Now, for the rest and to give context... To recall the definitions:
Theorem. If $G$ is a torsion free abelian group, then any two maximal independent sets in $G$ have the same cardinality. If a maximal independent subset of $G$ has $r$ elements, then $G$ is an additive subgroup of an $r$-dimensional vector space over $\mathbb{Q}$.
Proof. We can embedd $G$ into a divisible group; then moding out by the torsion of the divisible group, we obtain an embedding of $G$ into a torsion-free divisible group $D$, which has a natural structure of a $\mathbb{Q}$-vector space (since $nx=y$ has a unique solution for any $n\gt 0$).

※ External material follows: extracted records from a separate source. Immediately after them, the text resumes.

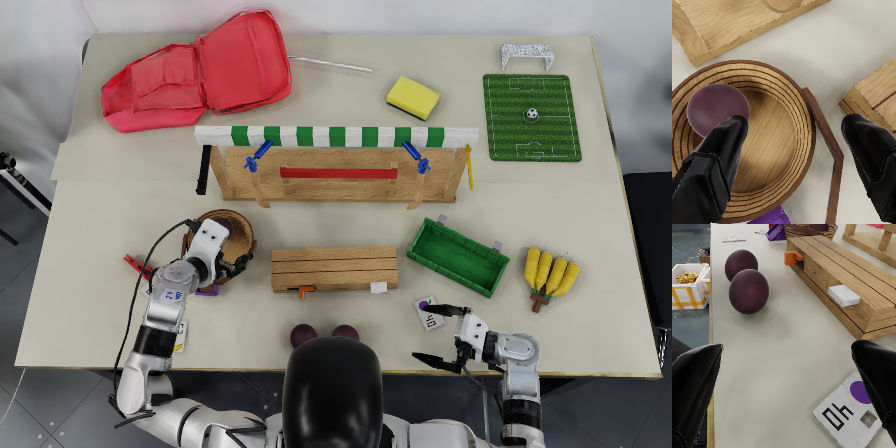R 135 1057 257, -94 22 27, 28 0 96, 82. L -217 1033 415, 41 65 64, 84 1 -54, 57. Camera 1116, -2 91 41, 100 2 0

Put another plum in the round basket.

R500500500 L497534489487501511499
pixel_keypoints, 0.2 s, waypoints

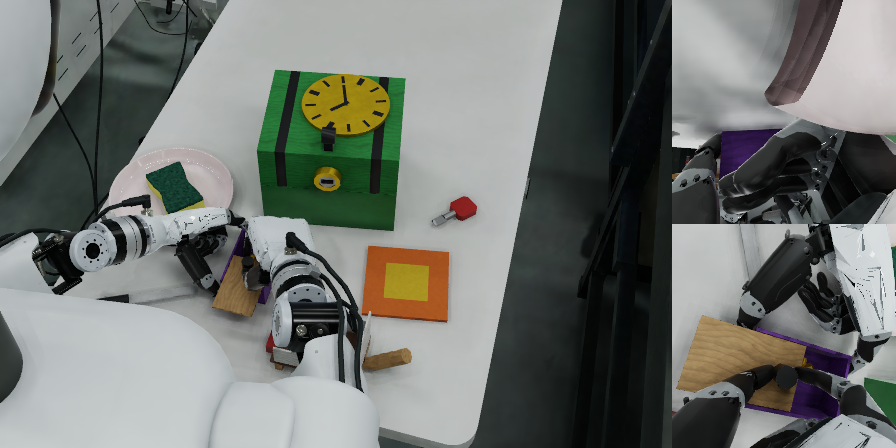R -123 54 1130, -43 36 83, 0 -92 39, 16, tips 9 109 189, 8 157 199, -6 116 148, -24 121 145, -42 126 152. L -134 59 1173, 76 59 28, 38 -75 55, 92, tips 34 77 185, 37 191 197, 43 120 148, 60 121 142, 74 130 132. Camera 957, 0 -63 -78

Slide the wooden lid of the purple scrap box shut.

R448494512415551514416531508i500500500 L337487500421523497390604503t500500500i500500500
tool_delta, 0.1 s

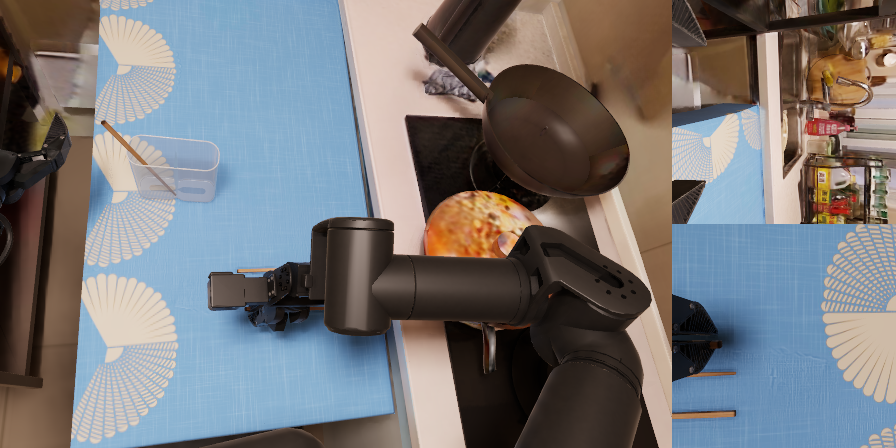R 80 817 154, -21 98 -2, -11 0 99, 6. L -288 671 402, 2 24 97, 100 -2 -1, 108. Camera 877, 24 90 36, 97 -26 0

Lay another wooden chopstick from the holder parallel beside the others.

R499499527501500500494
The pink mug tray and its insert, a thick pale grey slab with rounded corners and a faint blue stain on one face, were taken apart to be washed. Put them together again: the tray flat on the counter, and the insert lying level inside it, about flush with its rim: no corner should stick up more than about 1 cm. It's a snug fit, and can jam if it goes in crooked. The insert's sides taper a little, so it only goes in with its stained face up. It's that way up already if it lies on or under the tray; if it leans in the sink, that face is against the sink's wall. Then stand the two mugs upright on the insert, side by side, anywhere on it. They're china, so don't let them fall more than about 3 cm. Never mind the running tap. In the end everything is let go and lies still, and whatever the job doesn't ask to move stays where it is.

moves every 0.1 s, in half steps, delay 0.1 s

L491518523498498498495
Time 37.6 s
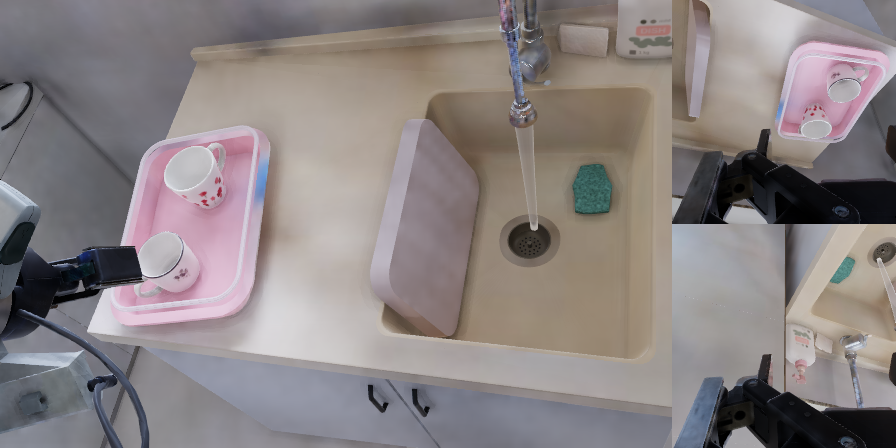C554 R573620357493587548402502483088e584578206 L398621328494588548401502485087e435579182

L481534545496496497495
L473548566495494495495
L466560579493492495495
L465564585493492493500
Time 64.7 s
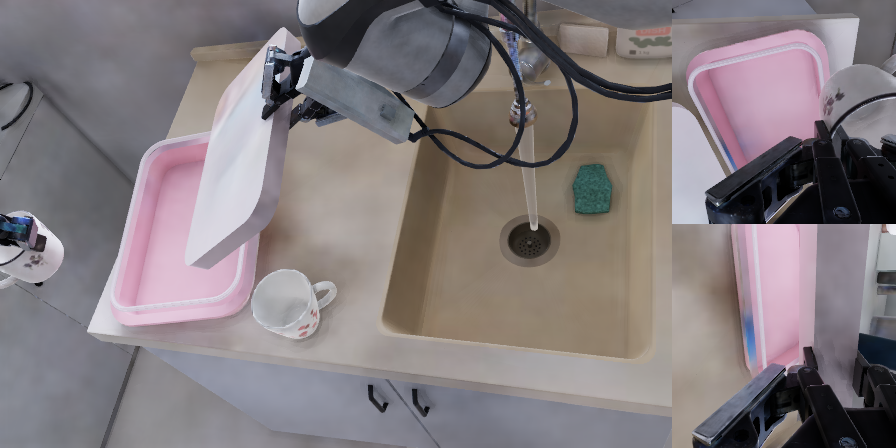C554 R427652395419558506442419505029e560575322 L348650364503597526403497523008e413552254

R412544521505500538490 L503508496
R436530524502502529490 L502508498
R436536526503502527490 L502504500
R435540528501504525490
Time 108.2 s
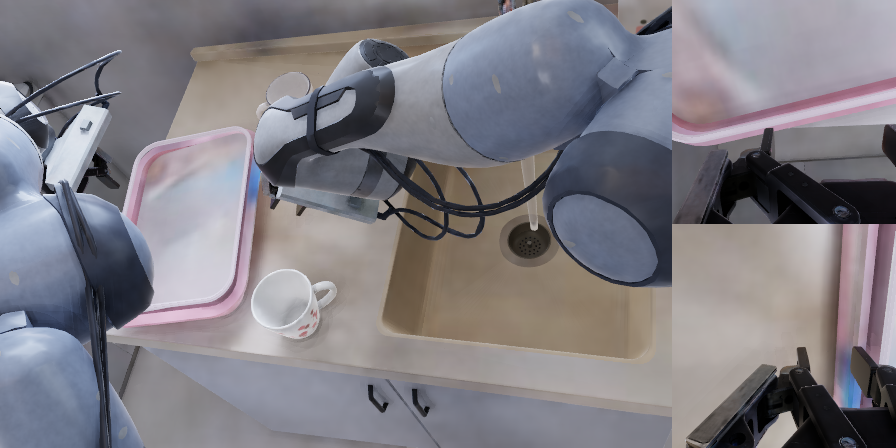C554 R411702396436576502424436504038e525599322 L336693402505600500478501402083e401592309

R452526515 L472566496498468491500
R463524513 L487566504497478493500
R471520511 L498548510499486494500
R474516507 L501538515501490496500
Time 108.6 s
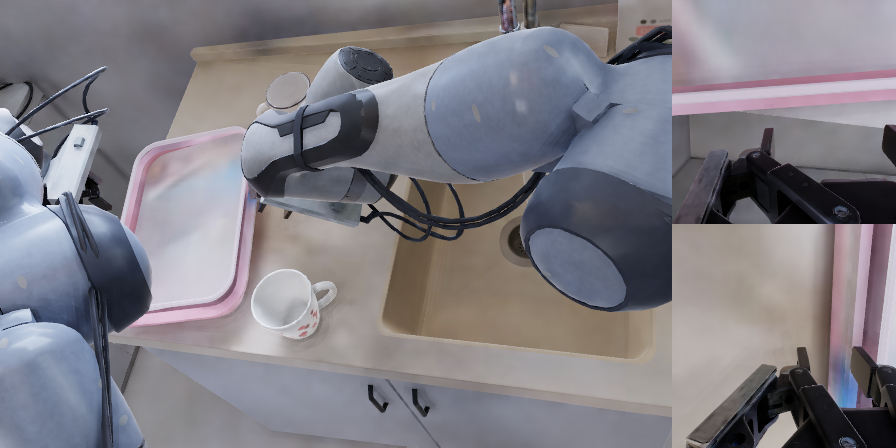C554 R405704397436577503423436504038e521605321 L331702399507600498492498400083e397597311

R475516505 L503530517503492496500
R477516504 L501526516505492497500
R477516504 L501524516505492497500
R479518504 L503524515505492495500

Now let $X$ be a maximal independent subset of $G$. Then the subspace generated by $X$, viewing $X$ as a subset of the $\mathbb{Q}$-vector space $D$, contains $G$ (since for any $g\in G$ there exists $n\in \mathbb{Z}$, $n\neq 0$, such that $ng$ is in the subgroup generated by $X$); so $G$ can be embedded in a vector space of dimension $|X|$). But that means that $X$ is a basis for the subspace generated by $G$, so the cardinality of $X$ is completely determined by $G$. QED
The rank of a torsion-free abelian group $G$ is the number of elements in a maximal independent subset.
If $G$ is a torsion-free abelian group, $x\in G$, and $p$ is a prime, then the $p$-height of $x$, $h_p(x)$, is the highest power of $p$ "dividing $x$ in $G$"; that is, the largest $n$ such that $p^ng = x$ has a solution in $G$; if the equation is solvable for all $n$, then $h_p(x) = \infty$.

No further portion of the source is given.